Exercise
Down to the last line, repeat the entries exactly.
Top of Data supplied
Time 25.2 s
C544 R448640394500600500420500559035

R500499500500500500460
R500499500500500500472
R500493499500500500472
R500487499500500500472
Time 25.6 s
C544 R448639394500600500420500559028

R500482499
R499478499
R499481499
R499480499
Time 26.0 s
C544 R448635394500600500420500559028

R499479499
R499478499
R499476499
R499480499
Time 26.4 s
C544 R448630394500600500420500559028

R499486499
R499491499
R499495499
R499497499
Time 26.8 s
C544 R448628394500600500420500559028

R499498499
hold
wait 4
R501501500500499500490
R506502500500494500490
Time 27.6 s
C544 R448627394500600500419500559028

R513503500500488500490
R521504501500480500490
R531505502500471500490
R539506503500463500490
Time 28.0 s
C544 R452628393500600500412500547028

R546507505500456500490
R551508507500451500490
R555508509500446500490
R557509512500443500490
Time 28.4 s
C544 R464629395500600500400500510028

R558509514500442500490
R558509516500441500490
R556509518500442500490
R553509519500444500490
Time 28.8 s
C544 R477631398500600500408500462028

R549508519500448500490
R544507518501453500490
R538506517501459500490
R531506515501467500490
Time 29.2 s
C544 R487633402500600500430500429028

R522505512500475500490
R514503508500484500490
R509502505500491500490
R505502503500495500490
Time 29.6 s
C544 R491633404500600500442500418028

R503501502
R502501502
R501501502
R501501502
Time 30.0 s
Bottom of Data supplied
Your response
Time 25.2 s
C544 R448640394500600500420500559035

R500499500500500500460
R500499500500500500472
R500493499500500500472
R500487499500500500472
Time 25.6 s
C544 R448639394500600500420500559028

R500482499
R499478499
R499481499
R499480499
Time 26.0 s
C544 R448635394500600500420500559028

R499479499
R499478499
R499476499
R499480499
Time 26.4 s
C544 R448630394500600500420500559028

R499486499
R499491499
R499495499
R499497499
Time 26.8 s
C544 R448628394500600500420500559028

R499498499
hold
wait 4
R501501500500499500490
R506502500500494500490
Time 27.6 s
C544 R448627394500600500419500559028

R513503500500488500490
R521504501500480500490
R531505502500471500490
R539506503500463500490
Time 28.0 s
C544 R452628393500600500412500547028

R546507505500456500490
R551508507500451500490
R555508509500446500490
R557509512500443500490
Time 28.4 s
C544 R464629395500600500400500510028

R558509514500442500490
R558509516500441500490
R556509518500442500490
R553509519500444500490
Time 28.8 s
C544 R477631398500600500408500462028

R549508519500448500490
R544507518501453500490
R538506517501459500490
R531506515501467500490
Time 29.2 s
C544 R487633402500600500430500429028

R522505512500475500490
R514503508500484500490
R509502505500491500490
R505502503500495500490
Time 29.6 s
C544 R491633404500600500442500418028

R503501502
R502501502
R501501502
R501501502
Time 30.0 s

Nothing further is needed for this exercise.